Donelon is not only president of the National Association of Insurance Commissioners, he is also the insurance commissioner for Louisiana—a state expected to be hit hard by rate increases when the 2012 Biggert-Waters Act comes to town.

To protect homeowners from premium hikes of up to 3,000% in some areas, Donelon asked the President to exempt Louisiana from the effects of the law.

Donelon used documentation prepared by groups like Greater New Orleans Inc., the National Association of Homebuilders and the National Association of Realtors to convince Obama that such rate increases would be detrimental to home and business owners in the state.

“We have a working coast, not second or vacation homes,” he said. “This is important for Louisiana as well as the rest of the country. We need forbearance from the rate increases mandated by the 2012 law.”
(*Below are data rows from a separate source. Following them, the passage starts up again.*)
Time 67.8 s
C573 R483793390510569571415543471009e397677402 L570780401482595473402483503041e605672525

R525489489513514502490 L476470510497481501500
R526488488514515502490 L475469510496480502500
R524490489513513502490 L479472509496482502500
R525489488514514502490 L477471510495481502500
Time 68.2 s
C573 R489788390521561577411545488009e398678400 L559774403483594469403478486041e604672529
Roughly 49% of flood insurance policyholders in Louisiana receive government subsidies, but Donelon and other state advocates say the subsidies aren’t enough to defend the area from the economic consequences of Biggert-Waters.

Instead, the state needs special “forbearance” from the White House not granted to other states, he said.

The outreach to the President is the latest in a series of efforts Louisiana has made to stall rate increases, including hosting a roundtable discussion with FEMA, supporting a Mississippi lawsuit against the agency and sponsoring congressional legislation to halt the rate hikes.

Obama agreed to read the documentation, but declined to make a commitment to act on it, Donelon said.